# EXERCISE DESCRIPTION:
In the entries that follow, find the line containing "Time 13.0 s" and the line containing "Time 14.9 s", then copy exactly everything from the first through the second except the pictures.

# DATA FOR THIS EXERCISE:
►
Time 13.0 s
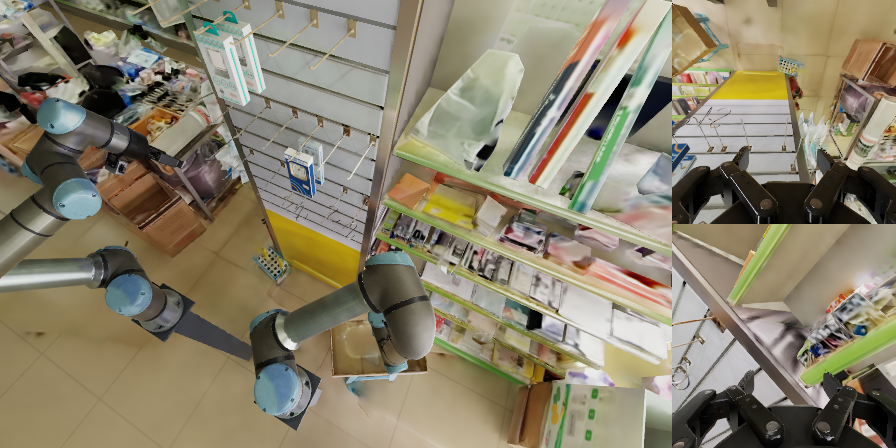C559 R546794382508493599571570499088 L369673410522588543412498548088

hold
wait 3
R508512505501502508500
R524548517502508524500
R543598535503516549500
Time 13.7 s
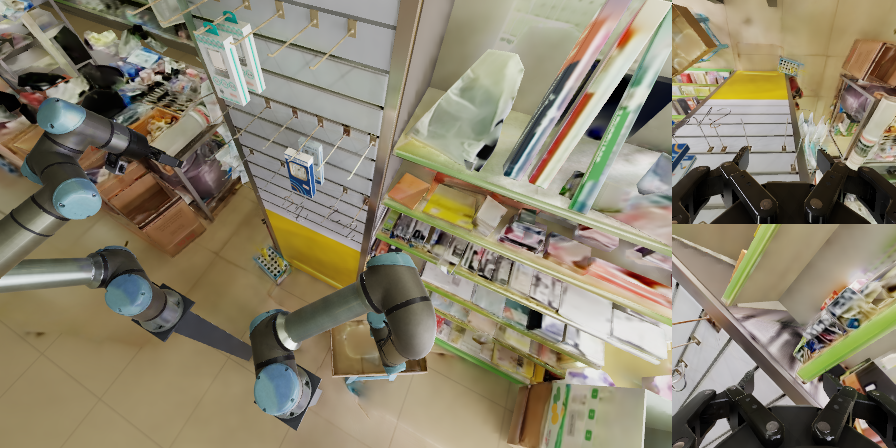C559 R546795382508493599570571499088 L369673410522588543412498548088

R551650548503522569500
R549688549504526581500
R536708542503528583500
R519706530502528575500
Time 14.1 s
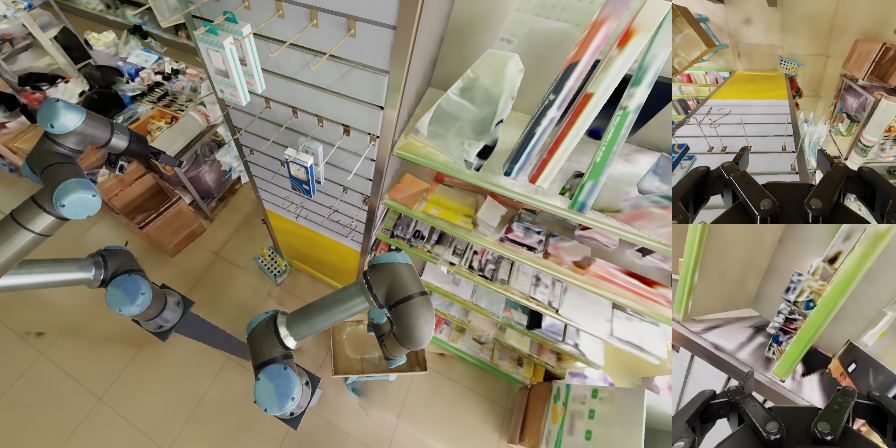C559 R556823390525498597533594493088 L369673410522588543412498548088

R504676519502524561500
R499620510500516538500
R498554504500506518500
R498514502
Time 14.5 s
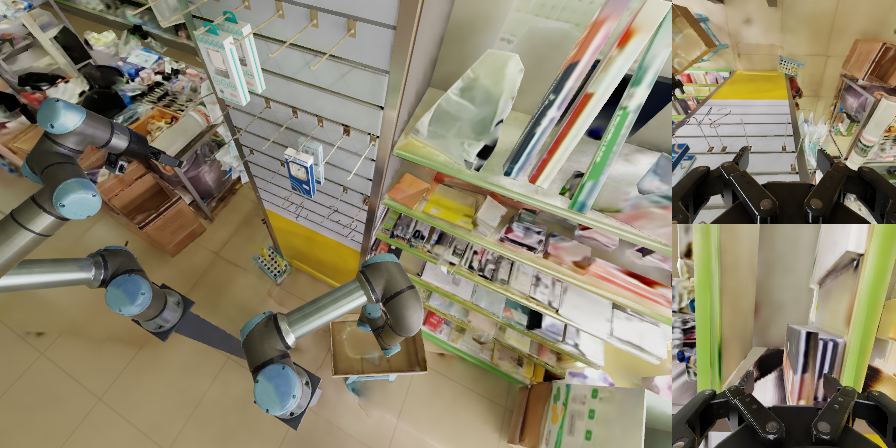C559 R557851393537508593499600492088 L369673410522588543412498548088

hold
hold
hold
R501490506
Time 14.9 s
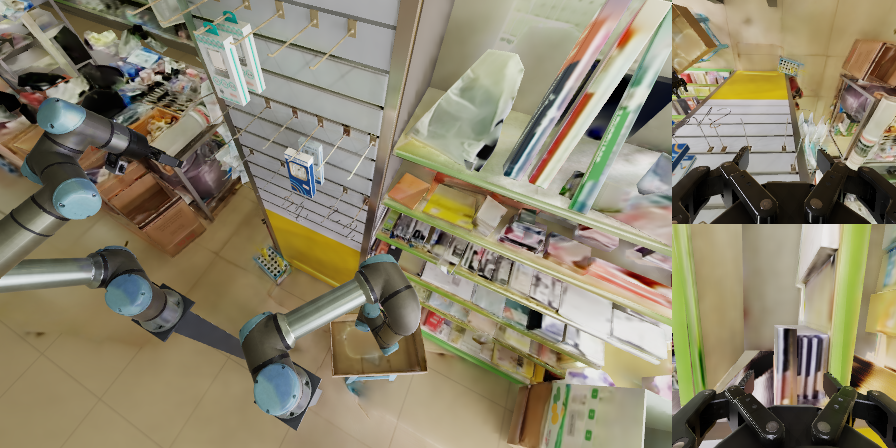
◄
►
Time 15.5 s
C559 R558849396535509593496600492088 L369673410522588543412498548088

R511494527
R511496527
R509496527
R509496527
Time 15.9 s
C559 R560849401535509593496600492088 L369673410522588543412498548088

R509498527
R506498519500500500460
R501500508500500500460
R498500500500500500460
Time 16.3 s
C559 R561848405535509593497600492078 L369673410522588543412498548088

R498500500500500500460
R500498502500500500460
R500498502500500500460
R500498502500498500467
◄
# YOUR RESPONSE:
Time 13.0 s
C559 R546794382508493599571570499088 L369673410522588543412498548088

hold
wait 3
R508512505501502508500
R524548517502508524500
R543598535503516549500
Time 13.7 s
C559 R546795382508493599570571499088 L369673410522588543412498548088

R551650548503522569500
R549688549504526581500
R536708542503528583500
R519706530502528575500
Time 14.1 s
C559 R556823390525498597533594493088 L369673410522588543412498548088

R504676519502524561500
R499620510500516538500
R498554504500506518500
R498514502
Time 14.5 s
C559 R557851393537508593499600492088 L369673410522588543412498548088

hold
hold
hold
R501490506
Time 14.9 s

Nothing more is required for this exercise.